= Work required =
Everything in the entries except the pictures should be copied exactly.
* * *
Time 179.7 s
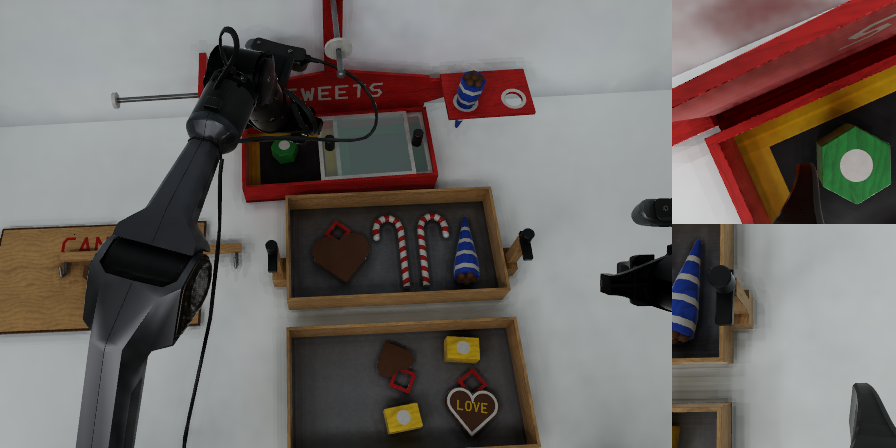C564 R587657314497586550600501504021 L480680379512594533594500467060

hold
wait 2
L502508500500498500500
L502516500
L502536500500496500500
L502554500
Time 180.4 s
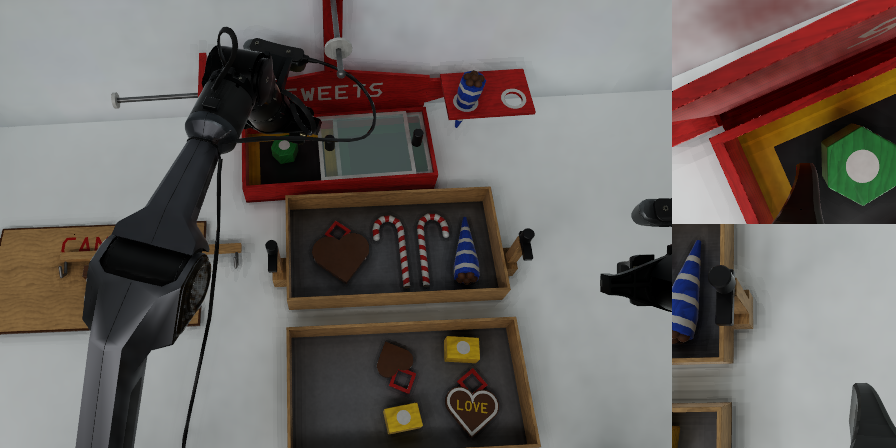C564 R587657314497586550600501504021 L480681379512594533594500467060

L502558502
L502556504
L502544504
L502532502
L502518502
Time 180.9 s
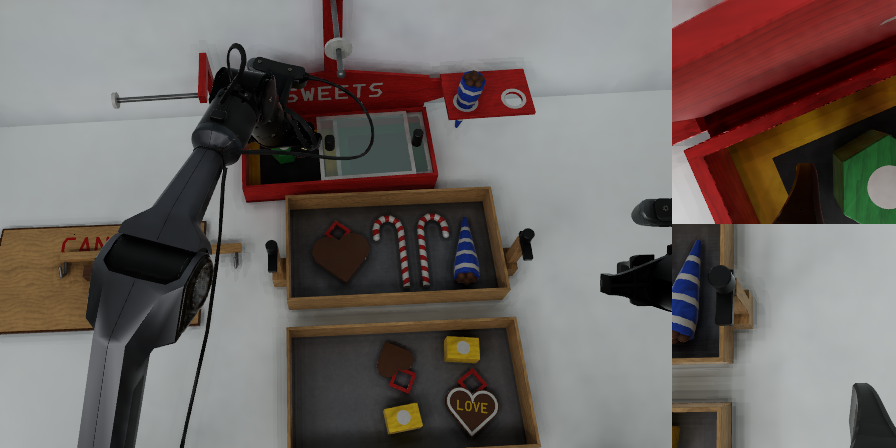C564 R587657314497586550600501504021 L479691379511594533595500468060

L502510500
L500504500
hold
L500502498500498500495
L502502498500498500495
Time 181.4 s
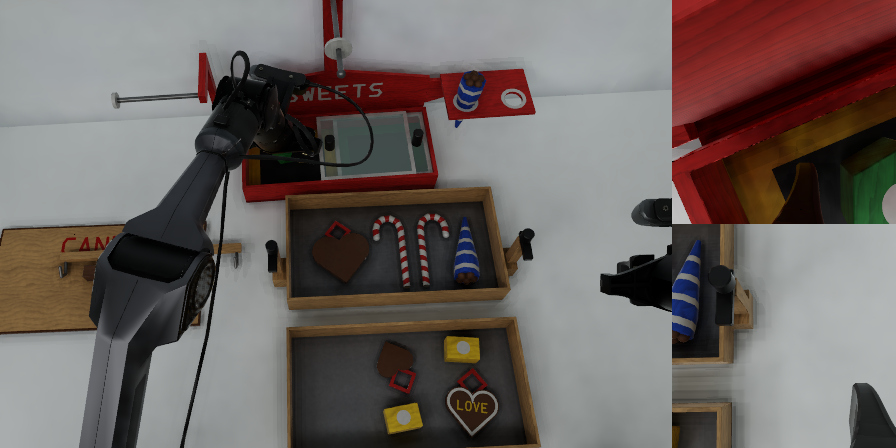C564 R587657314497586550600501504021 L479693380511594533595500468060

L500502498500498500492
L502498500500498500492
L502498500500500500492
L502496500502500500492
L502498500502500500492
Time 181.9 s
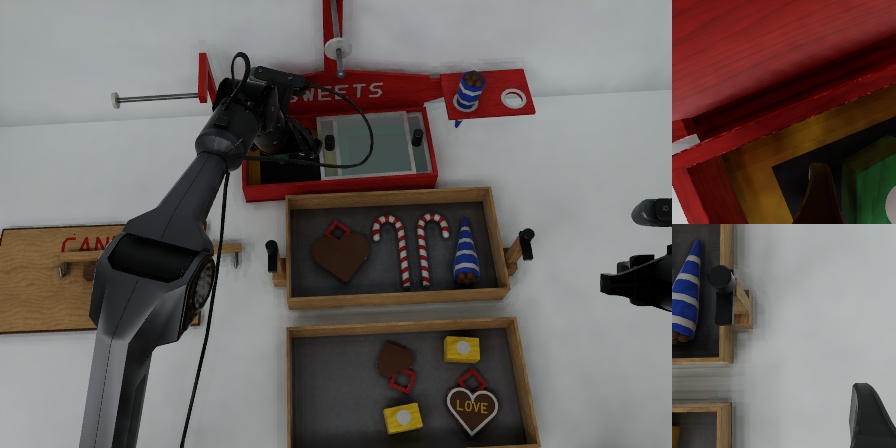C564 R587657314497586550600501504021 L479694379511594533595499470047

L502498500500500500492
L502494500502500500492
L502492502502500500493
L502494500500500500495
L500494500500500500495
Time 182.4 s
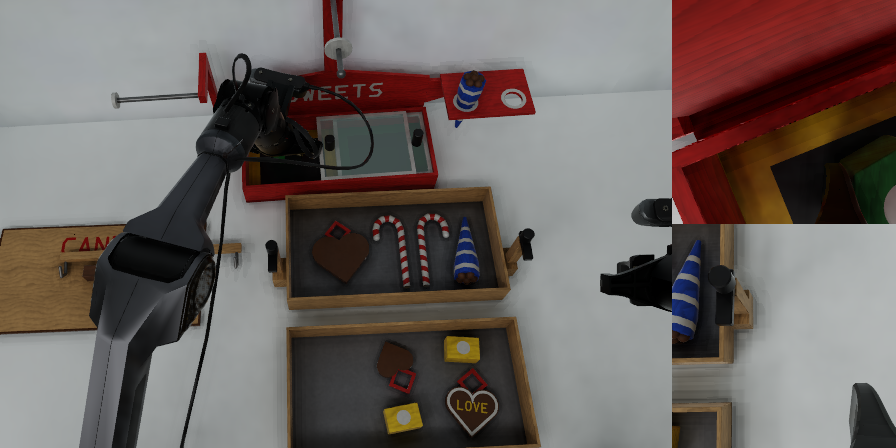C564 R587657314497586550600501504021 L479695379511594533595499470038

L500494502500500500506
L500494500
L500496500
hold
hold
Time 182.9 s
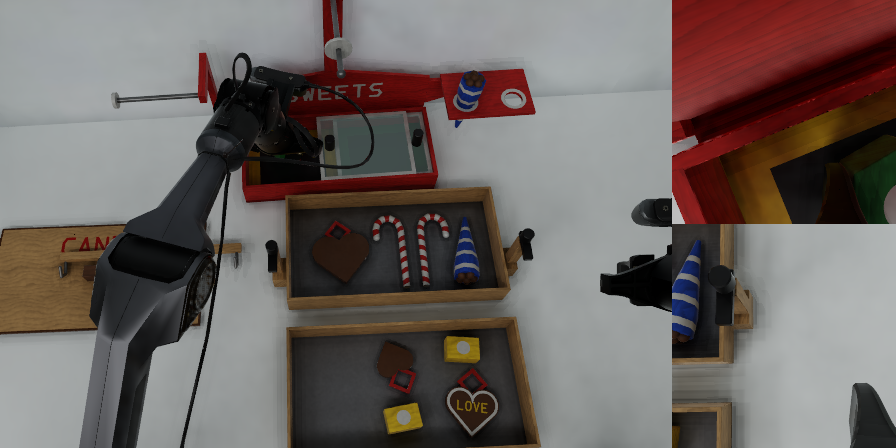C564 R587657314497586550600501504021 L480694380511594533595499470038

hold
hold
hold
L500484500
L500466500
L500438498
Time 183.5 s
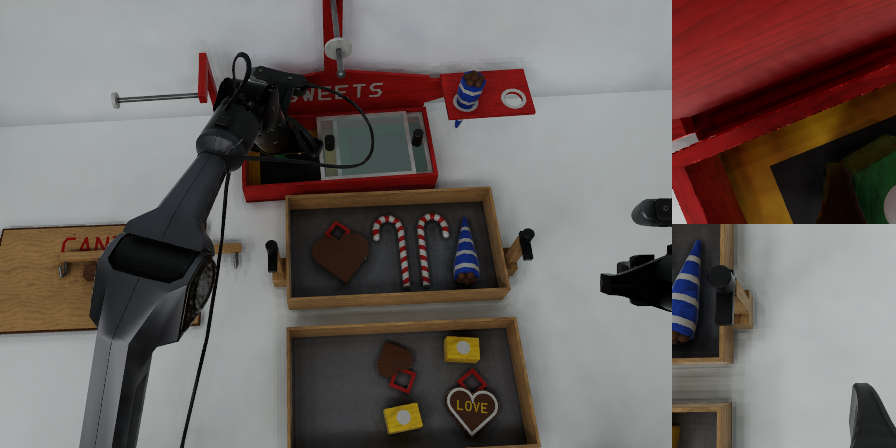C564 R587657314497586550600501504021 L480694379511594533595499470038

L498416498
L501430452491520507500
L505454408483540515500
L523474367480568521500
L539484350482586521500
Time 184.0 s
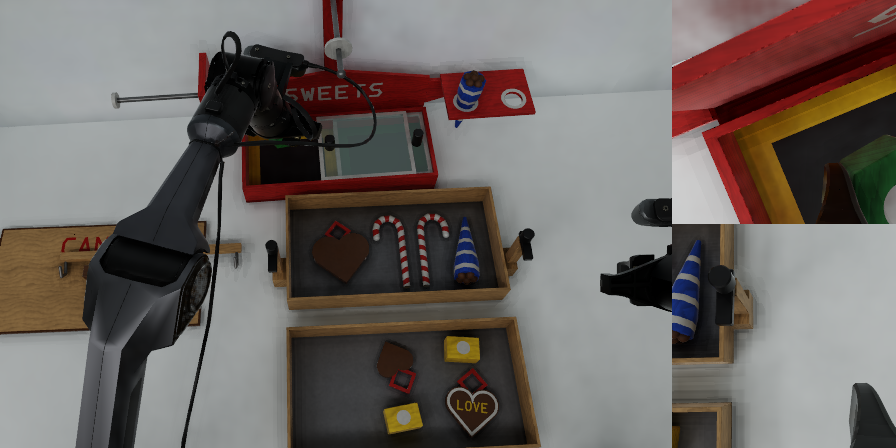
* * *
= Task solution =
Time 179.7 s
C564 R587657314497586550600501504021 L480680379512594533594500467060

hold
wait 2
L502508500500498500500
L502516500
L502536500500496500500
L502554500
Time 180.4 s
C564 R587657314497586550600501504021 L480681379512594533594500467060

L502558502
L502556504
L502544504
L502532502
L502518502
Time 180.9 s
C564 R587657314497586550600501504021 L479691379511594533595500468060

L502510500
L500504500
hold
L500502498500498500495
L502502498500498500495
Time 181.4 s
C564 R587657314497586550600501504021 L479693380511594533595500468060

L500502498500498500492
L502498500500498500492
L502498500500500500492
L502496500502500500492
L502498500502500500492
Time 181.9 s
C564 R587657314497586550600501504021 L479694379511594533595499470047

L502498500500500500492
L502494500502500500492
L502492502502500500493
L502494500500500500495
L500494500500500500495
Time 182.4 s
C564 R587657314497586550600501504021 L479695379511594533595499470038

L500494502500500500506
L500494500
L500496500
hold
hold
Time 182.9 s
C564 R587657314497586550600501504021 L480694380511594533595499470038

hold
hold
hold
L500484500
L500466500
L500438498
Time 183.5 s
C564 R587657314497586550600501504021 L480694379511594533595499470038

L498416498
L501430452491520507500
L505454408483540515500
L523474367480568521500
L539484350482586521500
Time 184.0 s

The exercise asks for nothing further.